The Vogue France spot on Islam: the hijab arrives on the cover


The Vogue France spot on Islam: the hijab arrives on the cover
Written by aquitodovale

For the first time in its history, the magazine Vogue France publishes on the cover a woman with the hijab, the Islamic veil. In the shot of the American-Dominican photographer Luis Alberto Rodriguez two Somali models appear, Mona Tougaard And Ugbad Abdiwhich represent, in the intentions of the historic fashion magazine, “a new generation of free and committed modelsBorn in Somalia during the civil war, Ugbad Abdi, the hijab-wearing model, grew up in a refugee camp in Kenya before moving to the United States with her family at the age of 9. 18 years on Instagram as a model scout, she flew to Paris where she modeled for, among others, Valentino, Chanel and Off-White.
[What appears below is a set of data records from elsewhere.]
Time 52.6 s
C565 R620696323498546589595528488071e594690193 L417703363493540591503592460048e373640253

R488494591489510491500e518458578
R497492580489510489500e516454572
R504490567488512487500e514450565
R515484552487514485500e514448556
Abdi speaks openly about her Islamic faith and regularly wears the hijab on the catwalks.

“Proud of our roots”

IS very important to be proud of your roots. I watch my younger sisters, and girls all over the world, tell me how much they feel when they see a woman who can do what she wants, happy. The image contributes a lot to making people feel seen and heard!“, he claims Ugbad Abdi in the interview given to Vogue France . On her Instagram page, Mona Tougaard adds: “Seeing two Somali women on the cover of Vogue is what I’ve always fought for. Sharing this moment with my friend and sister Ugbad is truly amazing“.
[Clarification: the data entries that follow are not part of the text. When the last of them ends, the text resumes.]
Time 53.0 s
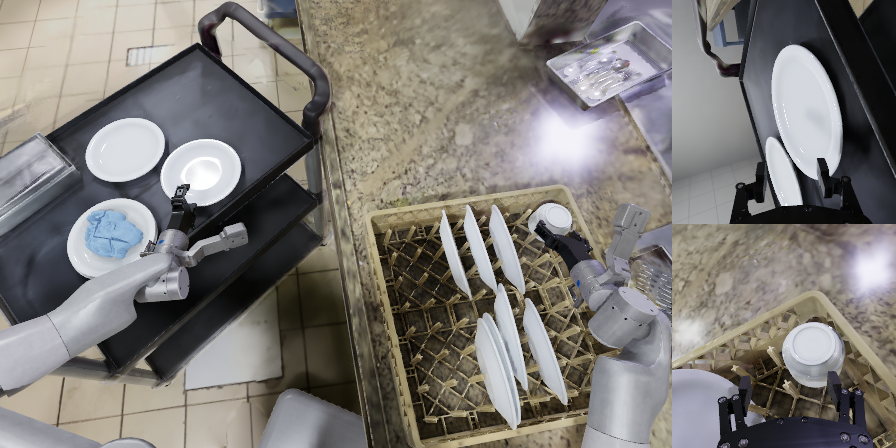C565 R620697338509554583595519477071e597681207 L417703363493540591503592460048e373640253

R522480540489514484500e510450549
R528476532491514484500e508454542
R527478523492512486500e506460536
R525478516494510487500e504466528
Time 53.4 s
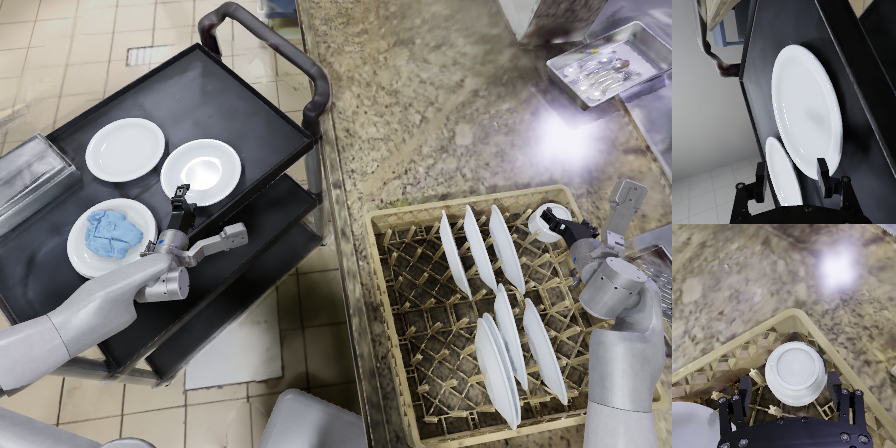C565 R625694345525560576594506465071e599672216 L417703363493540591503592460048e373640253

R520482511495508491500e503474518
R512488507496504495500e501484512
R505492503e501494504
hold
Tougaard added that she was moved by how this cover, destined to make the history of the magazine, since “it could open doors for young girls who feel represented by this number“. He then added:”I can tell you that the little girl in me is bursting with joy for what it means for her not only to have two Somali women hugging on Vogue France, but even more so for the representation of the Hijab on the cover.“. As he wrote a few months ago Revue des Deux Mondesin an article also translated by Sheet, the veil is the symbol of Muslim identity. Until twenty years ago, it was worn by a tiny minority of women in non-Muslim countries (and sometimes even in Muslim countries), while today it has become the official representation of Islam: it is the greatest victory of ‘political Islam. The majority of Islamists, the article continues, can therefore only rejoice at the consecration of their political banner by fashion, inclusive feminism and business.

The “inclusive” turn of Vogue

It is not the first time, actually, that the hijab ends up on the cover of an edition of Vogue: it had already happened in May 2018 with British Vogue, when the model with the veil was published on the cover Halima Adenborn in a refugee camp in Kenya, immortalized together with eight other models of various ethnic groups who represented the “new frontiersIn January 2022, Vogue France posted on Instagram a photo of the American actress and supermodel, Julia Fox, wearing a black scarf tied around her head, accompanied by the caption “Yes to the head scarf!”.

The problem, according to politically correct and Islamists, is that the accessory was worn by a white, non-Muslim woman. The photo was published while the French parliament was in the midst of a discussion on a possible ban on the wearing of the veil by minors in public spaces as well as during sports competitions, sparking quite a few controversies around the magazine, which is now doing everything not to end up in the meat grinder politically correct, in what appears to be a real act of “submission”, to put it in Houellebecq.

The hypocrisy of fashion passed off as inclusiveness

As the historian explains Franco Cardiniwe say Islam. It would perhaps be more correct to speak of Islam“. The problem, in fact, is not the Islamic religion tout court, but political Islam which is increasingly gaining ground in Western societies that are increasingly secularized and devoid of values. The objective of political Islam, which does not go well with Western liberal democracies, is, in fact, the application of shari’a Islamic: just think of the so-called “no-go zones” present throughout Europe, from Sweden passing through France, entire neighborhoods where Islamists have managed to impose the shari’a, with all due respect to the fundamental freedoms of women, including that of being able to turn freely without a veil. The Somali model of Vogue France, in fact, is free to wear the hijab on the catwalks and to proudly claim her roots: however, many other women like her, unfortunately, do not enjoy the same freedom.

That the problem of political Islam in France is real is confirmed by the fact that in November 2019 the French government closed as many as 130 clubs, 12 places of worship, three schools and nine associations linked to radical Islamism in Paris. “We fight against political Islamism which suggests that God’s law is superior to that of the Republic“, the then French Secretary of State for the Interior, Laurent Nuñez, explained to the French media, stressing that political Islam, however, must not be confused with the Islamic religion as a whole. segregation of the sexes, to the detriment of women, it is a reality. In some peripheral areas of the French capital, the law is precisely that of the shari’a where the Muslim communities have replicated the ties of the village, the patriarchal structures and the religious practices of their countries of origin and where assimilation – more than integration – has failed. Maybe Vogue should be interested in this too, if it really wants to talk about inclusion.